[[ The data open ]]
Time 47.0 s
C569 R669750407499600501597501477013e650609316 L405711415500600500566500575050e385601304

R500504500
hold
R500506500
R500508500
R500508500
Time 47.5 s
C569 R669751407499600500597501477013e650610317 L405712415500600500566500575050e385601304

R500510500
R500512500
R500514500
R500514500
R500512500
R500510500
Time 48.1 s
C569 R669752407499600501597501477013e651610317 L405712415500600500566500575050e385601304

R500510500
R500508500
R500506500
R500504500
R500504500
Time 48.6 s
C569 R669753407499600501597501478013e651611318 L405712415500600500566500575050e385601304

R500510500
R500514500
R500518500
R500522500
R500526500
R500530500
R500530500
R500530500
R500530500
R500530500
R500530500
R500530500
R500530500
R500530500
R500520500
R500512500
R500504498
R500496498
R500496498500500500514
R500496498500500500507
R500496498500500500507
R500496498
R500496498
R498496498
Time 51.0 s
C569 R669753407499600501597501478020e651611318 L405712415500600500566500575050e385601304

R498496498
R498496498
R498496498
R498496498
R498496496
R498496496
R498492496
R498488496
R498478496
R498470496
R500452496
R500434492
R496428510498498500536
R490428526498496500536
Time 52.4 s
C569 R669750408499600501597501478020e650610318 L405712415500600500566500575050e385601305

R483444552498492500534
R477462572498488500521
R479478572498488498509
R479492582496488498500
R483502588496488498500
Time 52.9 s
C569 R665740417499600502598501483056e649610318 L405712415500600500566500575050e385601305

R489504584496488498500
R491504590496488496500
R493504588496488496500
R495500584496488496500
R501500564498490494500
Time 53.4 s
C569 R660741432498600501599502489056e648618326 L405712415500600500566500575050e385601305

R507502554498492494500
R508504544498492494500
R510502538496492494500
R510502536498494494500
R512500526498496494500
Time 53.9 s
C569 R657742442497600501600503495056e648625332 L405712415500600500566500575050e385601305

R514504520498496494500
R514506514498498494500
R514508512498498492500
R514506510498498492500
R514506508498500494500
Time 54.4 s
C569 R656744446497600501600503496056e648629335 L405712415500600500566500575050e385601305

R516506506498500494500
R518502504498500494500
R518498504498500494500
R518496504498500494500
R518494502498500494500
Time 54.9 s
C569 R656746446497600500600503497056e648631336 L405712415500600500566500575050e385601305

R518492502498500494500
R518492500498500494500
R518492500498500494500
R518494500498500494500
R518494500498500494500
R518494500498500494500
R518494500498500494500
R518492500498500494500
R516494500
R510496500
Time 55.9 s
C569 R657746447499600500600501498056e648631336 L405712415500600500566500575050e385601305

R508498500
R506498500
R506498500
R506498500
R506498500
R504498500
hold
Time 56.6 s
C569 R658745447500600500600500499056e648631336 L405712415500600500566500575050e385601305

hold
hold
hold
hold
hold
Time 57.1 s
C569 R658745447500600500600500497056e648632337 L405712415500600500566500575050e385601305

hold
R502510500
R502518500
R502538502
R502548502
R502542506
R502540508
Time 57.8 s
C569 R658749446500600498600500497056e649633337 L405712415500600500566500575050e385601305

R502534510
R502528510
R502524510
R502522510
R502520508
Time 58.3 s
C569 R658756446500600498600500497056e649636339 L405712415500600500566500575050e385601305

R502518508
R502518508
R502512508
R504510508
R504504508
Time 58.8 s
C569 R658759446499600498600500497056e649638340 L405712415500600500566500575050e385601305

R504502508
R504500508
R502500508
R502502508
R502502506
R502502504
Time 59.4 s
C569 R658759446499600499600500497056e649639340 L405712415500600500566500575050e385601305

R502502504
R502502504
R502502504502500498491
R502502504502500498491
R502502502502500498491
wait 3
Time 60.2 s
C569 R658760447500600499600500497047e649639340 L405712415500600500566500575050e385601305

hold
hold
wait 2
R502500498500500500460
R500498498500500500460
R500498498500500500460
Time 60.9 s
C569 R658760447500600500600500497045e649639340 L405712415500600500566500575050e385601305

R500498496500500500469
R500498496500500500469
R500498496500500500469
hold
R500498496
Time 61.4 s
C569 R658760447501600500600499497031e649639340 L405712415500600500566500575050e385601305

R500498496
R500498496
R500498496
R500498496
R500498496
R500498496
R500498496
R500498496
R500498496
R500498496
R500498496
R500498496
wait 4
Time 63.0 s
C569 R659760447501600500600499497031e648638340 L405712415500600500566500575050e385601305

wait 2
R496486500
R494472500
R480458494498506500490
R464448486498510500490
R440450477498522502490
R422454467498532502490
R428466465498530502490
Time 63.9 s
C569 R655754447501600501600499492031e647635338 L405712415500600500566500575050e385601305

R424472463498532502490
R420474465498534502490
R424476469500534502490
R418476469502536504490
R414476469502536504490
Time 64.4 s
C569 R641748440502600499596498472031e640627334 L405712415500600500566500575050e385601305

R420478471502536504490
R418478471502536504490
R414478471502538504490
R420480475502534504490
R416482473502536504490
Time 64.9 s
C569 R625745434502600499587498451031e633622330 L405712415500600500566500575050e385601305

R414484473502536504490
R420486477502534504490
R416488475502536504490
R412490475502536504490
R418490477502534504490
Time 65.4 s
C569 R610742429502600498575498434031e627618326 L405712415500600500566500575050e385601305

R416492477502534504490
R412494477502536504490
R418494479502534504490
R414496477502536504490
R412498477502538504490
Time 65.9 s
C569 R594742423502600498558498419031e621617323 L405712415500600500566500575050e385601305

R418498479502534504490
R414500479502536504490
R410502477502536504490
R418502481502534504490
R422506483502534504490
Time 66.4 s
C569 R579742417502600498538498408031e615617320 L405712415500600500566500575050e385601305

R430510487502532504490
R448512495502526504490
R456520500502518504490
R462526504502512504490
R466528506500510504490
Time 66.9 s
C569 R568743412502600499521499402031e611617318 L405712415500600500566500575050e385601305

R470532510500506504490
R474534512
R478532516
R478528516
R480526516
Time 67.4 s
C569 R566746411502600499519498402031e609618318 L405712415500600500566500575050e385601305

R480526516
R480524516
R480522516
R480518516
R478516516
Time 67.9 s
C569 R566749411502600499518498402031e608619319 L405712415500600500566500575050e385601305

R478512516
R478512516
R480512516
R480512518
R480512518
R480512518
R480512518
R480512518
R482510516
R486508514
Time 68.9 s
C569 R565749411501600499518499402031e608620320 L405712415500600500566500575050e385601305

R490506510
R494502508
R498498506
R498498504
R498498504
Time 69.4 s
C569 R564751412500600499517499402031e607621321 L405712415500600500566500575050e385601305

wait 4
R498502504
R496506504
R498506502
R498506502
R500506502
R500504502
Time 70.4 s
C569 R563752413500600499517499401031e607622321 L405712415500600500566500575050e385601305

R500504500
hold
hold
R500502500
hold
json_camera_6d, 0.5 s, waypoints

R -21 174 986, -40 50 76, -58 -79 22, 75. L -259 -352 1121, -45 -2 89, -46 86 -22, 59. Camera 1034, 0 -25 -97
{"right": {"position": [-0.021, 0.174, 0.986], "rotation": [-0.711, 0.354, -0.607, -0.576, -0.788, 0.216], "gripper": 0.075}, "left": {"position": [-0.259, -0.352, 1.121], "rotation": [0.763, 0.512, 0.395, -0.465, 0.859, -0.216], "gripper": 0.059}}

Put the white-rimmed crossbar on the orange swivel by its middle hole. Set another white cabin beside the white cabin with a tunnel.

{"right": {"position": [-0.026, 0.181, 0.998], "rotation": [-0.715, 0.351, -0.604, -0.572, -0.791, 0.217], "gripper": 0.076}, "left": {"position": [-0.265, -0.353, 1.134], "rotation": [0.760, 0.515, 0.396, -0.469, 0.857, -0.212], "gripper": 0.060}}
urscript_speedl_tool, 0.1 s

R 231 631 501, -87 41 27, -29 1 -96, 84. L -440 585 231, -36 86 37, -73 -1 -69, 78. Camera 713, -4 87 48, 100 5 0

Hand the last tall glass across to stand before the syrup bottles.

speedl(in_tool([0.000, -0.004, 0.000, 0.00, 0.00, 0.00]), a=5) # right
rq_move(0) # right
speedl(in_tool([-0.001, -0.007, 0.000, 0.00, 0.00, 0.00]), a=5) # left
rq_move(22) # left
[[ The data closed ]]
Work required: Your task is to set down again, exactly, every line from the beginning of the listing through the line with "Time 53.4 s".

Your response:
Time 47.0 s
C569 R669750407499600501597501477013e650609316 L405711415500600500566500575050e385601304

R500504500
hold
R500506500
R500508500
R500508500
Time 47.5 s
C569 R669751407499600500597501477013e650610317 L405712415500600500566500575050e385601304

R500510500
R500512500
R500514500
R500514500
R500512500
R500510500
Time 48.1 s
C569 R669752407499600501597501477013e651610317 L405712415500600500566500575050e385601304

R500510500
R500508500
R500506500
R500504500
R500504500
Time 48.6 s
C569 R669753407499600501597501478013e651611318 L405712415500600500566500575050e385601304

R500510500
R500514500
R500518500
R500522500
R500526500
R500530500
R500530500
R500530500
R500530500
R500530500
R500530500
R500530500
R500530500
R500530500
R500520500
R500512500
R500504498
R500496498
R500496498500500500514
R500496498500500500507
R500496498500500500507
R500496498
R500496498
R498496498
Time 51.0 s
C569 R669753407499600501597501478020e651611318 L405712415500600500566500575050e385601304

R498496498
R498496498
R498496498
R498496498
R498496496
R498496496
R498492496
R498488496
R498478496
R498470496
R500452496
R500434492
R496428510498498500536
R490428526498496500536
Time 52.4 s
C569 R669750408499600501597501478020e650610318 L405712415500600500566500575050e385601305

R483444552498492500534
R477462572498488500521
R479478572498488498509
R479492582496488498500
R483502588496488498500
Time 52.9 s
C569 R665740417499600502598501483056e649610318 L405712415500600500566500575050e385601305

R489504584496488498500
R491504590496488496500
R493504588496488496500
R495500584496488496500
R501500564498490494500
Time 53.4 s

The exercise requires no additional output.